Le minimalisme se définit souvent par sa capacité à provoquer. Ce n'est pas seulement ce qui est visible, mais aussi ce que le spectateur imagine autour de l'œuvre. En réalité, c'est le regard du spectateur qui façonne la profondeur de l'œuvre, plutôt que l'artiste lui-même.
La bonne lettre, de Celia Rico Clavellino, illustre parfaitement cette tendance minimaliste. La réalisatrice a développé ce style tout au long de ses œuvres précédentes, telles que Voyage au quatrième d'une mère et Les petits amours. Dans ces films, le silence profond qui entoure les conversations entre une mère et sa fille est primordial.
Ce silence est souvent plus éloquent que les mots. Il représente les deudas et les blessures non dites, créant une atmosphère d'intimité et de tension. Dans son dernier film, la réalisatrice s'aventure encore plus loin en explorant le mutisme et ses implications universelles.
La troisième œuvre de la réalisatrice vise à capturer l'écho d'un silence immense. Ce silence fait référence à une génération entière de femmes ayant vécu la posguerre et le régime franquiste. Rico Clavellino reste fidèle à son approche, permettant au spectateur de reconstituer les éléments laissés sur l'écran.
Le film invite le public à compléter ce qu'il voit avec des fragments de sa propre mémoire. Cette mémoire, bien que brouillée, est présente dans les corps des femmes d'aujourd'hui. La narration s'ancre dans le roman de Rafael Chirbes, se déroulant dans un village valencien après la Guerre Civile.
Dans ce contexte, le personnage incarné par Loreto Mauleón s'efforce de créer une normalité face à l'horreur. Elle devient le centre invisible qui soutient tout en sacrifiant et en se taisant. Son mari, joué par Roger Casamajor, subit l'humiliation pour survivre, tandis que son beau-frère, Enriq Auquer, choisit de fuir cette humiliation.
Chacun des personnages a perdu quelque chose et, en silence, ils communiquent leur souffrance. Le temps passe, et le fugitif revient avec une femme, apprenant une nouvelle façon de survivre en servant le vainqueur, ce qui crée une tension palpable.

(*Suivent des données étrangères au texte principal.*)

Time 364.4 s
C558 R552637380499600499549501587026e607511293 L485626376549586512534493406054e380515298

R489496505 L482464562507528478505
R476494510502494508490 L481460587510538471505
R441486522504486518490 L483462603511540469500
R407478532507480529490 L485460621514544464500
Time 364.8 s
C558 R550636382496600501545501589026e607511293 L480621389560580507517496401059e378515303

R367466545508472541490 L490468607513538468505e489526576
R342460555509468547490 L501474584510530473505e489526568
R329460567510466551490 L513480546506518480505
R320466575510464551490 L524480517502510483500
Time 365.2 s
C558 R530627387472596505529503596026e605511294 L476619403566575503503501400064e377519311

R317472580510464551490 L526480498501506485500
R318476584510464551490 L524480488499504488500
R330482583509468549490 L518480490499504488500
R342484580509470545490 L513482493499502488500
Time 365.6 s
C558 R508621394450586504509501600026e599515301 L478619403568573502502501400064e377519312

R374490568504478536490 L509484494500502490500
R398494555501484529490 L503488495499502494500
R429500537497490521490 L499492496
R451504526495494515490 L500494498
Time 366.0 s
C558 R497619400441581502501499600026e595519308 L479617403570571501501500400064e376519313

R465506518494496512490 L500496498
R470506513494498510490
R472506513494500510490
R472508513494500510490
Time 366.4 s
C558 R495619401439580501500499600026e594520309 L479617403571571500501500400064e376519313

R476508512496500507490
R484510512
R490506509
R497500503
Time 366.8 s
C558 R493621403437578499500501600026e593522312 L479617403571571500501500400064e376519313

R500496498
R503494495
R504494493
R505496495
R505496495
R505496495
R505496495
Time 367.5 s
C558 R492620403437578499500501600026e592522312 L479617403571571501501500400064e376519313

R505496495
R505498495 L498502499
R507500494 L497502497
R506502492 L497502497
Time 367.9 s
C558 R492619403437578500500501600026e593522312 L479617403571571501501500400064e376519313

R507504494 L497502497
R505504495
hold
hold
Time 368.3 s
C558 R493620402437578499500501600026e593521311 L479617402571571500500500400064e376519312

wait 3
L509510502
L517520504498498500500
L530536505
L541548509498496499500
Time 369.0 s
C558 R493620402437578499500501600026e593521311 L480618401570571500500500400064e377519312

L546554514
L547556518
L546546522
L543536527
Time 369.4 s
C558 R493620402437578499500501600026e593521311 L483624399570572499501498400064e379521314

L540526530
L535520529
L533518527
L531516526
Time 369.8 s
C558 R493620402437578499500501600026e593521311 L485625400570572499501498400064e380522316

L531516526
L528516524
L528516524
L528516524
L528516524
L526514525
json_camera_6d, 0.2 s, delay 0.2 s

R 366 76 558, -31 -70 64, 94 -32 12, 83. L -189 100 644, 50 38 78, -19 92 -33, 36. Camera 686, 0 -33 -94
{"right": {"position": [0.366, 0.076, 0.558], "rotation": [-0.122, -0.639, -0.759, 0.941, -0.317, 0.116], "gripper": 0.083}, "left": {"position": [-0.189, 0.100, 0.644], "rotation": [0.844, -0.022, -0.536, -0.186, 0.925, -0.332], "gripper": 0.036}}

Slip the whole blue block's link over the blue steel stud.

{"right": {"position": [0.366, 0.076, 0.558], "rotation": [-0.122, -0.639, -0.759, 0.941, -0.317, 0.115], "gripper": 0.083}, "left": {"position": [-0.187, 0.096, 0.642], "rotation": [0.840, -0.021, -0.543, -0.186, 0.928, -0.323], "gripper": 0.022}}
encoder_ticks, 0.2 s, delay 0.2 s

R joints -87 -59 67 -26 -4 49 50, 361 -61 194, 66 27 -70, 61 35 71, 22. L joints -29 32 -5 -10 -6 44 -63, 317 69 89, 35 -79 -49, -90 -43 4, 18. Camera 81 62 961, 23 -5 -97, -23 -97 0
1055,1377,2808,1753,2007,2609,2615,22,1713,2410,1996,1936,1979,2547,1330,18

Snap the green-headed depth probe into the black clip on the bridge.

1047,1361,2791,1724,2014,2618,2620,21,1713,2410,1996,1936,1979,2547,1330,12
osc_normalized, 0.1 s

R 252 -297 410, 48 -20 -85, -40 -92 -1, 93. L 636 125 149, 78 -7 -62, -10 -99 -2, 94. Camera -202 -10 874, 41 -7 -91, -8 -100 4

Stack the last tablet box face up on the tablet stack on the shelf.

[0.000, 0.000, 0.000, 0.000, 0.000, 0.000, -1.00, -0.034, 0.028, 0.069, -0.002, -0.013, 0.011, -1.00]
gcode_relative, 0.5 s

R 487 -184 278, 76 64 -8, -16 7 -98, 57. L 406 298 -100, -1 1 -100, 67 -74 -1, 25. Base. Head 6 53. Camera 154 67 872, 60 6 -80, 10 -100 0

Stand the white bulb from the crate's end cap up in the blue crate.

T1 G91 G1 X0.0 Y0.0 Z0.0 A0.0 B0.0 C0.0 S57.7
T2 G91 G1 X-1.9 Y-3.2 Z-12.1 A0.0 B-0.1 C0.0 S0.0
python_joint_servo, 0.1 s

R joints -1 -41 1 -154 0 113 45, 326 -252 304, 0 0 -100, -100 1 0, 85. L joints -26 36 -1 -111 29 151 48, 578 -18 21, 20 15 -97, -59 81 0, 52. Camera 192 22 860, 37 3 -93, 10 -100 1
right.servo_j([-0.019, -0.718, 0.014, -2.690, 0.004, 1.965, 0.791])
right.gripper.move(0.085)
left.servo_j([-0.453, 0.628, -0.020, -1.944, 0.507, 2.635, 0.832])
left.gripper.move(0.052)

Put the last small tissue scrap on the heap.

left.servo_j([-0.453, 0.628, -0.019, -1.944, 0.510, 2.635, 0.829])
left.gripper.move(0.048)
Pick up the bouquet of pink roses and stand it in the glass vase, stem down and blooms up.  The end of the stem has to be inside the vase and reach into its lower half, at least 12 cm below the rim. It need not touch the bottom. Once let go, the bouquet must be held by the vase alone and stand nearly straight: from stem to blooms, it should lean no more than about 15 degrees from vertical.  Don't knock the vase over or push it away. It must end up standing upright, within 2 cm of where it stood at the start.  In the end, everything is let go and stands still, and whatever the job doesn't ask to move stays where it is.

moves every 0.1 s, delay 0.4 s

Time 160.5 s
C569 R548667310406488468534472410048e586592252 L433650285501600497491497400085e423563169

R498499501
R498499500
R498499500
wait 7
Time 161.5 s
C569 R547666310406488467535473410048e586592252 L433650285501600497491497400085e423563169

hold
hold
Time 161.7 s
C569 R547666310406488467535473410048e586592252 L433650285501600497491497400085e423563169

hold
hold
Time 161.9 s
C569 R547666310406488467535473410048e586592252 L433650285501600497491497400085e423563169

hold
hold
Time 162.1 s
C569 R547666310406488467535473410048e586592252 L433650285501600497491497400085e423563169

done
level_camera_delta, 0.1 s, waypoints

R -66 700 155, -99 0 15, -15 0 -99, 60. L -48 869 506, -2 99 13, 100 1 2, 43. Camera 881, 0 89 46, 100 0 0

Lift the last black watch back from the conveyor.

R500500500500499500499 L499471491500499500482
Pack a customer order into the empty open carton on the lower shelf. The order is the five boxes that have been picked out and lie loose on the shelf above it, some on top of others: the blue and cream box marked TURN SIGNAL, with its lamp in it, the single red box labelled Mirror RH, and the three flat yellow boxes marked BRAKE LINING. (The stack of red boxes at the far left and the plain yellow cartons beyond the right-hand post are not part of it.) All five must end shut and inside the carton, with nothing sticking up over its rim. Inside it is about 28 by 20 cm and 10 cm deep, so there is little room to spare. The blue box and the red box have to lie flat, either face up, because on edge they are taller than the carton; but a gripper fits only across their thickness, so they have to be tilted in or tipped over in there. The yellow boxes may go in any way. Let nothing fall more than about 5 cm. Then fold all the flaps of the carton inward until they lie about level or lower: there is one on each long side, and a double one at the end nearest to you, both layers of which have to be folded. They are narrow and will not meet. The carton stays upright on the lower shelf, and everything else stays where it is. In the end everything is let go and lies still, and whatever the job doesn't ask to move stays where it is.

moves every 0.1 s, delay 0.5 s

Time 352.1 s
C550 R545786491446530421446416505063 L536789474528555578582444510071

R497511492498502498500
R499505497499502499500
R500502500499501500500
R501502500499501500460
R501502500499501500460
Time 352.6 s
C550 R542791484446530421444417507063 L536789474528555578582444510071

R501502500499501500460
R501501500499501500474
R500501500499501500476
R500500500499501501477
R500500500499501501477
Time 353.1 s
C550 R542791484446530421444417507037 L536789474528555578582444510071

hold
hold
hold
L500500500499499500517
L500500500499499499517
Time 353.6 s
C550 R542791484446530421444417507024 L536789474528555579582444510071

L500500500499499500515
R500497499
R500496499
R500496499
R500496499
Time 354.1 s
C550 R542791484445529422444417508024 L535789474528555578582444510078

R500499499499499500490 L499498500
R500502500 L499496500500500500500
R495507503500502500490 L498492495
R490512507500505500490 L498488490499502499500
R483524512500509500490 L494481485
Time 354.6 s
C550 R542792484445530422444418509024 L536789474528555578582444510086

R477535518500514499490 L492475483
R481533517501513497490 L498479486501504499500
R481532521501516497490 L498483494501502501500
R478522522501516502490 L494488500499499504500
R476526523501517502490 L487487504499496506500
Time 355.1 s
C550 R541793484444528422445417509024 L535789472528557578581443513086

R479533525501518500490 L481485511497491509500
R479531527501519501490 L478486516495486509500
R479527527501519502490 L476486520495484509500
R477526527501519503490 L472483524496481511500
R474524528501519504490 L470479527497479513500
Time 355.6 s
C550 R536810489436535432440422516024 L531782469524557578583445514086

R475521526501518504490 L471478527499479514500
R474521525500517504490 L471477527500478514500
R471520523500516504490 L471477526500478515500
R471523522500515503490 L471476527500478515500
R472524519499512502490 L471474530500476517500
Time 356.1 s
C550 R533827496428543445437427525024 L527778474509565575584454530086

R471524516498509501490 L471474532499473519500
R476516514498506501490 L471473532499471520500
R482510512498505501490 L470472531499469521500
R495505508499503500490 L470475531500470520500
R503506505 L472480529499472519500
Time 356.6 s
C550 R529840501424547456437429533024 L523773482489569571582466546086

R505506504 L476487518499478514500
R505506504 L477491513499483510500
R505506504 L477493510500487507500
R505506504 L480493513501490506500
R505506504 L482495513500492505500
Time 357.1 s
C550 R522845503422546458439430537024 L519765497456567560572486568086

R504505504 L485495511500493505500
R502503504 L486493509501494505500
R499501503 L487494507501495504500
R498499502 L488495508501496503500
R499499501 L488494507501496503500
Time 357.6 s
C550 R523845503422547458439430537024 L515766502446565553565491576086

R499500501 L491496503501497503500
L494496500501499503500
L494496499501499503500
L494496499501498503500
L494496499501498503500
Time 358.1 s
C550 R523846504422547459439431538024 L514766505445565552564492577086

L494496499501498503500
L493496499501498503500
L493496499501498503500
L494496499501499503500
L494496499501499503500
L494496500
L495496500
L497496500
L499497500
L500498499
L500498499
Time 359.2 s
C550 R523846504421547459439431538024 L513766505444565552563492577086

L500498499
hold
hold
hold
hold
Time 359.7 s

Celia Rico Clavellino construit son film avec une attention minutieuse aux détails. La protagoniste s'active dans l'ombre, accomplissant des tâches quotidiennes. Pendant ce temps, l'action principale, souvent dominée par les hommes, se déplace sans but apparent. C'est dans ce second plan que le personnage de Mauleón s'affirme, révélant la force du minimalisme.
Cependant, le film présente parfois des moments où il s'éloigne de son propre rigueur minimaliste. La narration prend alors une place excessive, rendant le récit erratique. Malgré cela, le film reste une proposition audacieuse et intime, défiant l'oubli et marquant les esprits.
En somme, La bonne lettre est un film qui transcende le minimalisme en tant que style. Il évoque des thèmes profonds et universels, tout en restant ancré dans une réalité poignante. Ce film, à la fois silencieux et puissant, défie les conventions et rappelle l'importance de la mémoire collective. En effet, le minimalisme ne se résume pas à une question de taille, mais à la profondeur des émotions qu'il évoque.